Sandeep Kumar

Personal information
- Nationality: Australia
- Born: 22 March 1984 (age 42) Lakhan Kalan, Punjab, India
- Height: 1.76 m (5 ft 9+1⁄2 in)
- Weight: 65 kg (143 lb)

Sport
- Sport: Wrestling
- Event: Freestyle
- Club: United Wrestling Club
- Coached by: Kuldip Singh

= Sandeep Kumar (wrestler) =

Australian wrestler (born 1984)

Sandeep Kumar (born 1 April 1983 in Lakhan Kalan, Punjab, India) is an amateur Indian-born Australian freestyle wrestler, who played for the men's light heavyweight category. Kumar moved to Melbourne, Australia permanently in 2004 to pursue more opportunities in the sport of wrestling, and was officially granted citizenship three years later. He also worked as a taxi driver in order to raise funds for his trip to the 2008 Summer Olympics in Beijing. Kumar is the brother of Anil Kumar, who competed in the same discipline at the 1992 Summer Olympics in Barcelona, Spain.

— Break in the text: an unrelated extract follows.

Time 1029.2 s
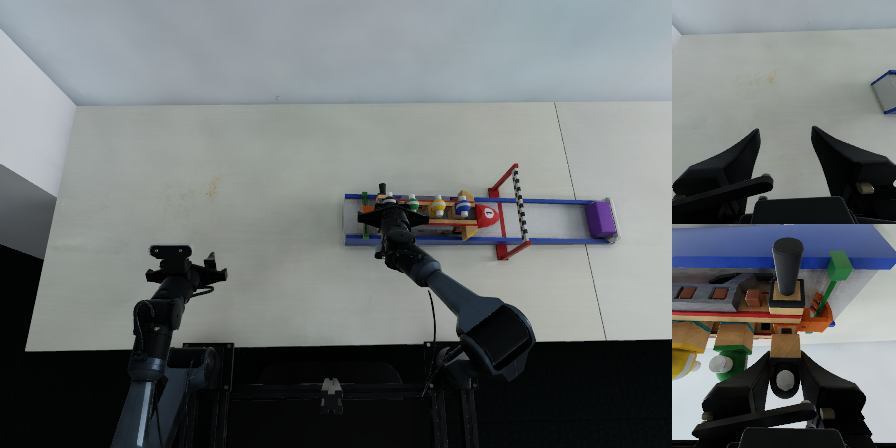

Kumar represented Australia at the 2008 Summer Olympics in Beijing, where he competed for the men's 84 kg class. He received a bye for the preliminary round of sixteen, before losing out to Tajikistan's Yusup Abdusalomov, who was able to score eight points in two straight periods, leaving Kumar without a single point. Because his opponent advanced further into the final match, Kumar had another shot at the bronze medal by entering the repechage bouts. Unfortunately, he was defeated in the first round by Ukraine's Taras Danko, with a two-set technical score (0–3, 0–6), and a classification point score of 0–3.